Higher Ground
Pharma's pot push
Big Pharma's marijuana moves highlight DEA double-standard
Published: March 2, 2011
"[M]arijuana has no scientifically proven medical value." So stated the U.S. Drug Enforcement Administration (DEA) on Page 6 of a July 2010 agency white paper, titled "DEA Position on Marijuana."
Yet, only four months after the agency committed its "no medical pot" stance to print, it announced its intent to allow for the regulation and marketing of pharmaceutical products containing plant-derived THC — the primary psychoactive ingredient in cannabis.
But don't for a second believe the DEA has experienced a sudden change of heart regarding patients' use of the marijuana plant — use that is now legal under state law in 15 states and the District of Columbia (although recently approved laws in Arizona, New Jersey, and Washington, D.C., still await implementation).
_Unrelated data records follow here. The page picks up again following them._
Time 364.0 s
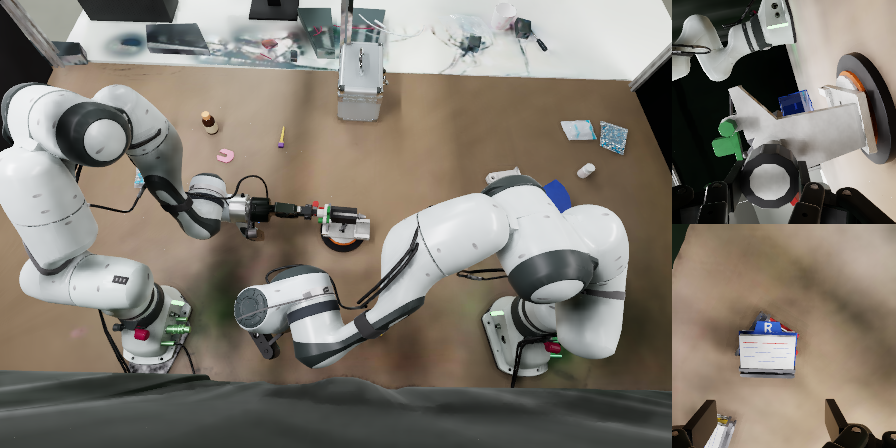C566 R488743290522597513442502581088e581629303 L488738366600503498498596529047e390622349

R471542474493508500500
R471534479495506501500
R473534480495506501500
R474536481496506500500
Despite growing public support for medical marijuana legalization, America's top anti-drug agency remains resolute that these hundreds of thousands of medi-pot patients are no more than common criminals, and their herbal remedy of choice is nothing more than the "Devil's weed."
It's not public pressure that's motivating the agency to consider rescheduling an organic cannabinoid for the first time since the creation of the U.S. Controlled Substances Act of 1970. (Under this act, all prescription drugs are classified as Schedule II, III, IV or V controlled substances, while all illicit substances are categorized as Schedule I drugs.) And it's not the recent publication of a series of FDA-approved "gold standard" clinical trials affirming the plant's safety and efficacy that's prompting the agency into action. (The DEA has so far refused to acknowledge these studies even exist.) Rather, the agency's sudden call for regulatory change is inspired by far more politically influential forces: The DEA is responding to the demands of Big Pharma.
The DEA initially made public its desire to recognize the use of marijuana plant-derived pharmaceuticals in a "notice of proposed rulemaking," which appeared in the Nov. 1, 2010 edition of the Federal Register.
The agency posted, "This proposed rule is issued by the Deputy Administrator of the Drug Enforcement Administration (DEA) to modify the listing of the Marinol formulation in Schedule III so that certain generic drug products are also included in that listing." (Marinol is the brand name for dronabinol, a prescription pill approved by the FDA in the mid-'80s that contains synthetic THC.)
Specifically, the DEA's intent is to expand the federal government's Schedule III listing to include pharmaceutical products containing naturally derived formulations of THC while simultaneously maintaining existing criminal prohibitions on the plant itself. "The DEA has received four petitions from companies that have products that are currently the subject of ANDAs (abbreviated new drug applications) under review by the FDA," its post reads. "While the petitioners cite that their generic products are bioequivalent to Marinol, their products do not meet Schedule III current definition provided above. Therefore, these firms have requested that 21 CFR 1308.13(g)(1) be expanded to include naturally derived or synthetically produced dronabinol."